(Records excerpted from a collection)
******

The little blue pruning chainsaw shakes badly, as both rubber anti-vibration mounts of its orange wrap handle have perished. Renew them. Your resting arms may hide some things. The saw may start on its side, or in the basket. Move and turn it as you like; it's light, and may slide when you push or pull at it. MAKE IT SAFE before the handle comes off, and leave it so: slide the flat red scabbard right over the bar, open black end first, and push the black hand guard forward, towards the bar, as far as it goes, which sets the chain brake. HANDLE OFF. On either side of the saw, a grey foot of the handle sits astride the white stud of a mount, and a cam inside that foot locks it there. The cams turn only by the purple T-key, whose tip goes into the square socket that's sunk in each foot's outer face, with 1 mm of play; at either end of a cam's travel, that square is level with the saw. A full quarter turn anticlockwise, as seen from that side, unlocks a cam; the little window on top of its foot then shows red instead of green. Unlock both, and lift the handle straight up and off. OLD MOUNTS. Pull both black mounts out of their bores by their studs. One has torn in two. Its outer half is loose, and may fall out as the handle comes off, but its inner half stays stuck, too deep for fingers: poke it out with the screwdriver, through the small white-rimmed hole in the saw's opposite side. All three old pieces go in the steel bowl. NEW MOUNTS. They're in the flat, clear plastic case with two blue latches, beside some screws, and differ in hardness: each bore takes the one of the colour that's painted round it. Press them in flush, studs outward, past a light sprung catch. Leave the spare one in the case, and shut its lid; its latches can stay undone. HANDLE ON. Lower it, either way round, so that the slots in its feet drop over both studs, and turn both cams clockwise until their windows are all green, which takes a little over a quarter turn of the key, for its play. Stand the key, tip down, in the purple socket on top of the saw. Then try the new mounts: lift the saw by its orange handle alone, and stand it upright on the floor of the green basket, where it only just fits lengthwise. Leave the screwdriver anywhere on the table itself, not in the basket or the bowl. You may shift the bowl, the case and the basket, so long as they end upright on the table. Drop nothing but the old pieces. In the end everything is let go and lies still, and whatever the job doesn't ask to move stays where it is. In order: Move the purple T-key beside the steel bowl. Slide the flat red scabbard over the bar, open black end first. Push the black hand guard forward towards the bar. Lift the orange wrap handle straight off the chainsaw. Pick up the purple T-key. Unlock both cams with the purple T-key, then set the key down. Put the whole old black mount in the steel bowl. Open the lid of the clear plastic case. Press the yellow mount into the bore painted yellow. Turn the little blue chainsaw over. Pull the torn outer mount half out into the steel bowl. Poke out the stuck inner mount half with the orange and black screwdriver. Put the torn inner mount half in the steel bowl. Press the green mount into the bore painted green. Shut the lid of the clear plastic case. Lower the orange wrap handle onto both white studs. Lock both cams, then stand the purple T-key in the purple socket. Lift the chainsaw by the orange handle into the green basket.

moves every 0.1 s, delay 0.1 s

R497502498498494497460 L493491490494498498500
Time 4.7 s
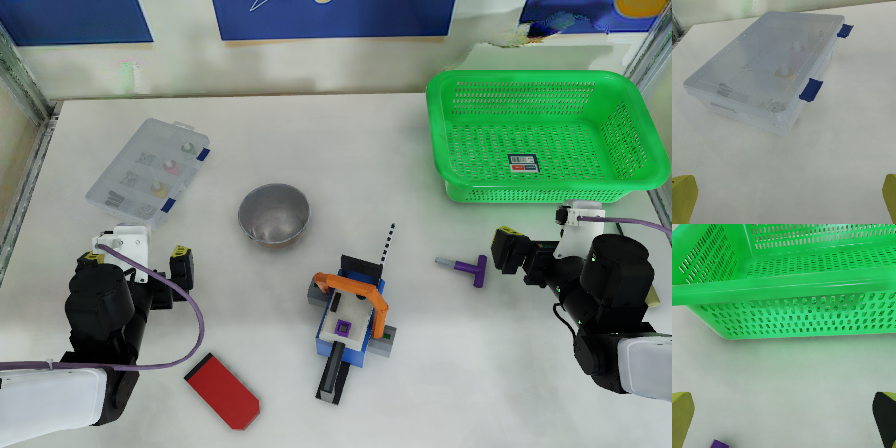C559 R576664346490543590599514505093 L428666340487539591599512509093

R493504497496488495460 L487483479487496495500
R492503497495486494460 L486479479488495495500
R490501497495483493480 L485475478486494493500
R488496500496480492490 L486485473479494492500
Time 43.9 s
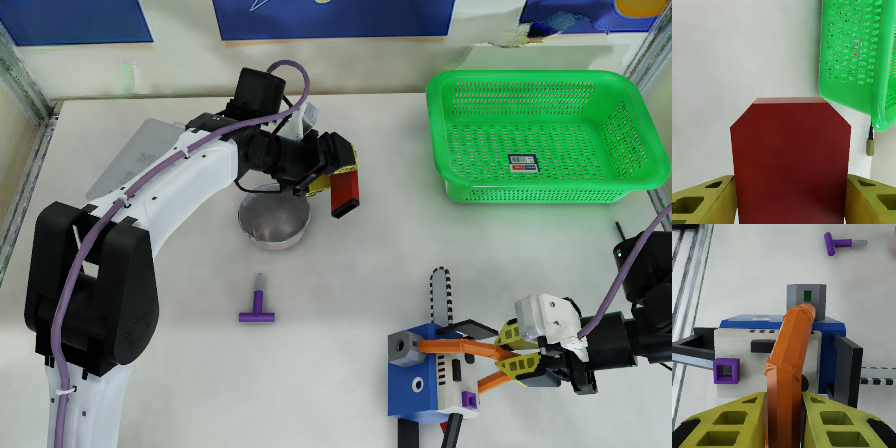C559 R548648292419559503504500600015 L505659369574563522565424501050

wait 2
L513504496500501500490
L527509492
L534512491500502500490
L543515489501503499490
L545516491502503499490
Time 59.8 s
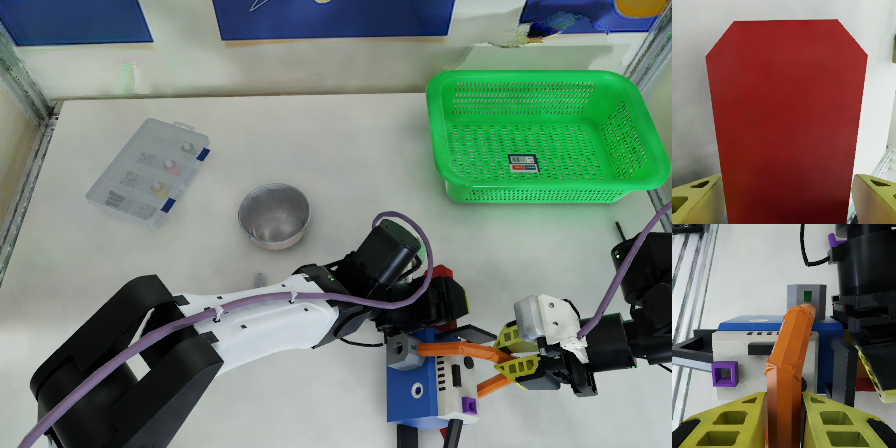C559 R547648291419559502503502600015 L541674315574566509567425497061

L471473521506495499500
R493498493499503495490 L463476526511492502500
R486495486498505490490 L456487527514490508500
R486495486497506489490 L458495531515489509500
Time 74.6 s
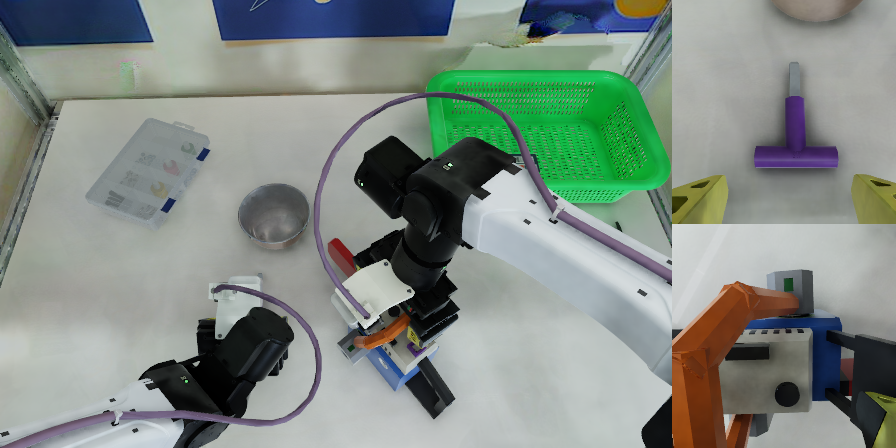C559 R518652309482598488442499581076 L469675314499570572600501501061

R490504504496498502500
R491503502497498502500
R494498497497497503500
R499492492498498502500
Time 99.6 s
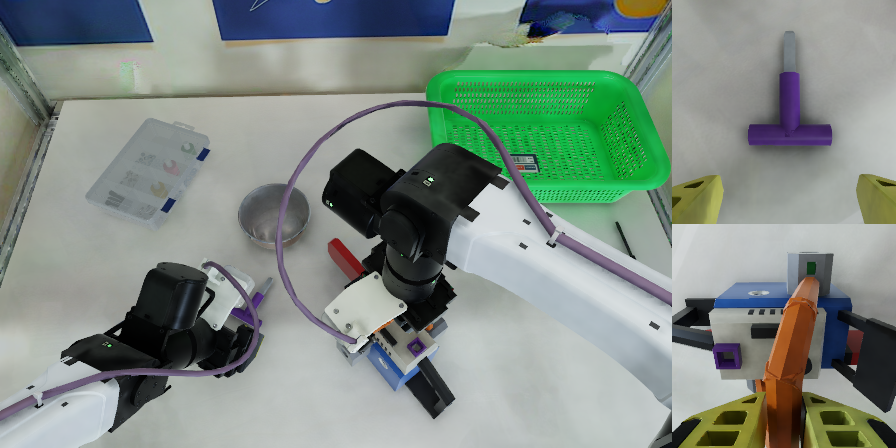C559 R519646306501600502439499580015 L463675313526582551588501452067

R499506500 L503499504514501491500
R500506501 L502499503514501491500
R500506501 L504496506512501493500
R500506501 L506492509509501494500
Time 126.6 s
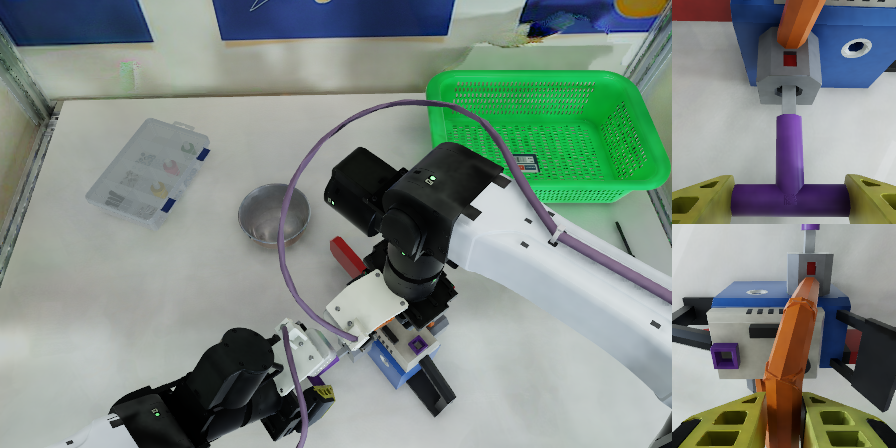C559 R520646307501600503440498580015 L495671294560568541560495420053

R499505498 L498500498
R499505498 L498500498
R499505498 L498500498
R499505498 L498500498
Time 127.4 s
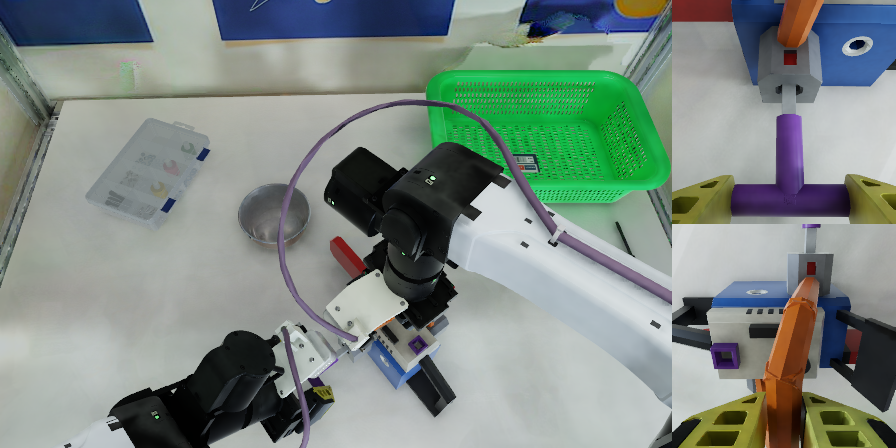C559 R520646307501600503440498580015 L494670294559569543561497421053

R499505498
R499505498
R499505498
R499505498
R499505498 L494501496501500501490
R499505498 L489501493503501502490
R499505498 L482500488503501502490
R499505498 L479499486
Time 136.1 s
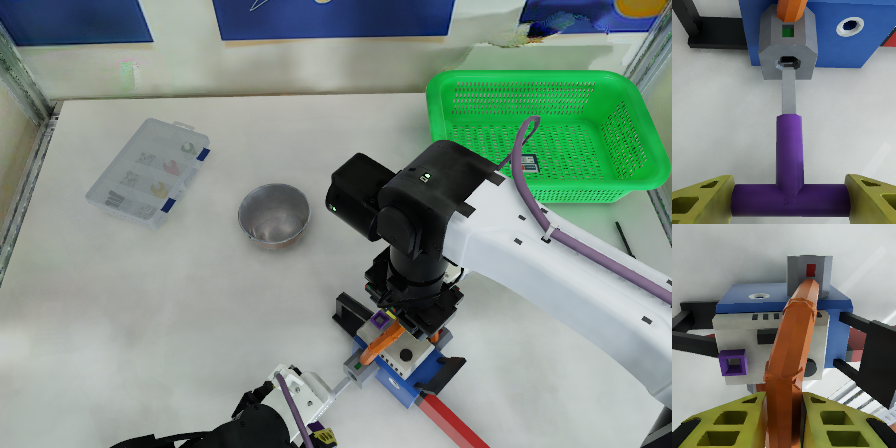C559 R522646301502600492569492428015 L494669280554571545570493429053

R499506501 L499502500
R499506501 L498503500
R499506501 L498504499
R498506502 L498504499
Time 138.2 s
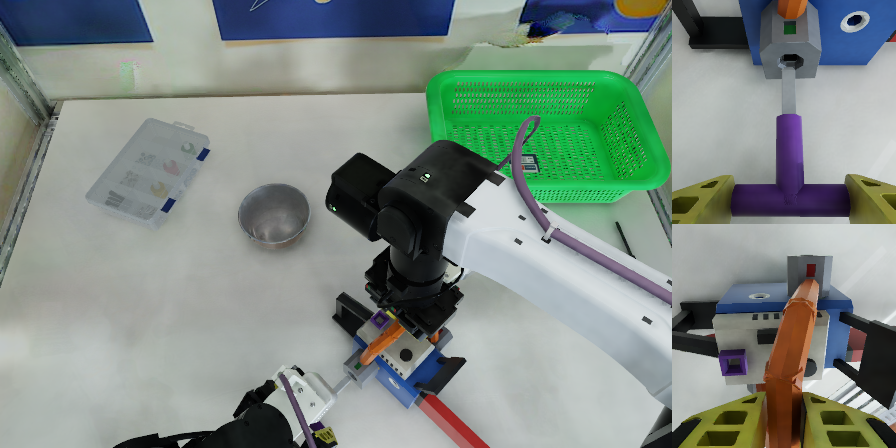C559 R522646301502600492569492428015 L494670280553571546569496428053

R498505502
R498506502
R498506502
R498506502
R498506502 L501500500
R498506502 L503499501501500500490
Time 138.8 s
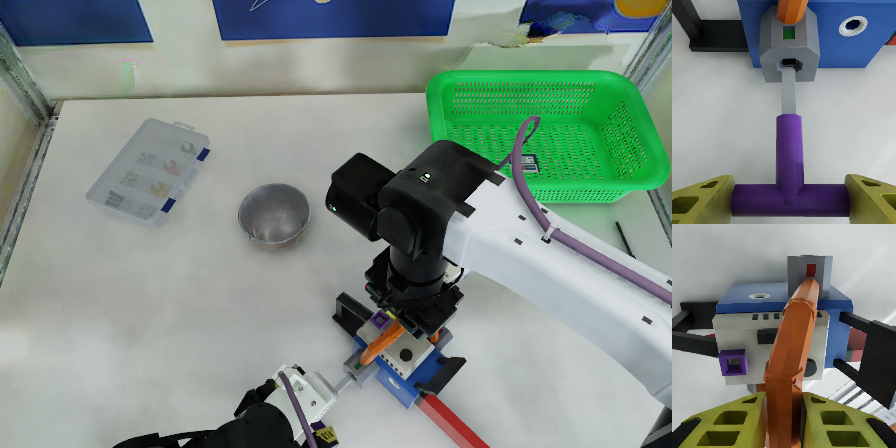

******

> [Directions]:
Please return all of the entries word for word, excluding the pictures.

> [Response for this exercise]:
The little blue pruning chainsaw shakes badly, as both rubber anti-vibration mounts of its orange wrap handle have perished. Renew them. Your resting arms may hide some things. The saw may start on its side, or in the basket. Move and turn it as you like; it's light, and may slide when you push or pull at it. MAKE IT SAFE before the handle comes off, and leave it so: slide the flat red scabbard right over the bar, open black end first, and push the black hand guard forward, towards the bar, as far as it goes, which sets the chain brake. HANDLE OFF. On either side of the saw, a grey foot of the handle sits astride the white stud of a mount, and a cam inside that foot locks it there. The cams turn only by the purple T-key, whose tip goes into the square socket that's sunk in each foot's outer face, with 1 mm of play; at either end of a cam's travel, that square is level with the saw. A full quarter turn anticlockwise, as seen from that side, unlocks a cam; the little window on top of its foot then shows red instead of green. Unlock both, and lift the handle straight up and off. OLD MOUNTS. Pull both black mounts out of their bores by their studs. One has torn in two. Its outer half is loose, and may fall out as the handle comes off, but its inner half stays stuck, too deep for fingers: poke it out with the screwdriver, through the small white-rimmed hole in the saw's opposite side. All three old pieces go in the steel bowl. NEW MOUNTS. They're in the flat, clear plastic case with two blue latches, beside some screws, and differ in hardness: each bore takes the one of the colour that's painted round it. Press them in flush, studs outward, past a light sprung catch. Leave the spare one in the case, and shut its lid; its latches can stay undone. HANDLE ON. Lower it, either way round, so that the slots in its feet drop over both studs, and turn both cams clockwise until their windows are all green, which takes a little over a quarter turn of the key, for its play. Stand the key, tip down, in the purple socket on top of the saw. Then try the new mounts: lift the saw by its orange handle alone, and stand it upright on the floor of the green basket, where it only just fits lengthwise. Leave the screwdriver anywhere on the table itself, not in the basket or the bowl. You may shift the bowl, the case and the basket, so long as they end upright on the table. Drop nothing but the old pieces. In the end everything is let go and lies still, and whatever the job doesn't ask to move stays where it is. In order: Move the purple T-key beside the steel bowl. Slide the flat red scabbard over the bar, open black end first. Push the black hand guard forward towards the bar. Lift the orange wrap handle straight off the chainsaw. Pick up the purple T-key. Unlock both cams with the purple T-key, then set the key down. Put the whole old black mount in the steel bowl. Open the lid of the clear plastic case. Press the yellow mount into the bore painted yellow. Turn the little blue chainsaw over. Pull the torn outer mount half out into the steel bowl. Poke out the stuck inner mount half with the orange and black screwdriver. Put the torn inner mount half in the steel bowl. Press the green mount into the bore painted green. Shut the lid of the clear plastic case. Lower the orange wrap handle onto both white studs. Lock both cams, then stand the purple T-key in the purple socket. Lift the chainsaw by the orange handle into the green basket.

moves every 0.1 s, delay 0.1 s

R497502498498494497460 L493491490494498498500
Time 4.7 s
C559 R576664346490543590599514505093 L428666340487539591599512509093

R493504497496488495460 L487483479487496495500
R492503497495486494460 L486479479488495495500
R490501497495483493480 L485475478486494493500
R488496500496480492490 L486485473479494492500
Time 43.9 s
C559 R548648292419559503504500600015 L505659369574563522565424501050

wait 2
L513504496500501500490
L527509492
L534512491500502500490
L543515489501503499490
L545516491502503499490
Time 59.8 s
C559 R547648291419559502503502600015 L541674315574566509567425497061

L471473521506495499500
R493498493499503495490 L463476526511492502500
R486495486498505490490 L456487527514490508500
R486495486497506489490 L458495531515489509500
Time 74.6 s
C559 R518652309482598488442499581076 L469675314499570572600501501061

R490504504496498502500
R491503502497498502500
R494498497497497503500
R499492492498498502500
Time 99.6 s
C559 R519646306501600502439499580015 L463675313526582551588501452067

R499506500 L503499504514501491500
R500506501 L502499503514501491500
R500506501 L504496506512501493500
R500506501 L506492509509501494500
Time 126.6 s
C559 R520646307501600503440498580015 L495671294560568541560495420053

R499505498 L498500498
R499505498 L498500498
R499505498 L498500498
R499505498 L498500498
Time 127.4 s
C559 R520646307501600503440498580015 L494670294559569543561497421053

R499505498
R499505498
R499505498
R499505498
R499505498 L494501496501500501490
R499505498 L489501493503501502490
R499505498 L482500488503501502490
R499505498 L479499486
Time 136.1 s
C559 R522646301502600492569492428015 L494669280554571545570493429053

R499506501 L499502500
R499506501 L498503500
R499506501 L498504499
R498506502 L498504499
Time 138.2 s
C559 R522646301502600492569492428015 L494670280553571546569496428053

R498505502
R498506502
R498506502
R498506502
R498506502 L501500500
R498506502 L503499501501500500490
Time 138.8 s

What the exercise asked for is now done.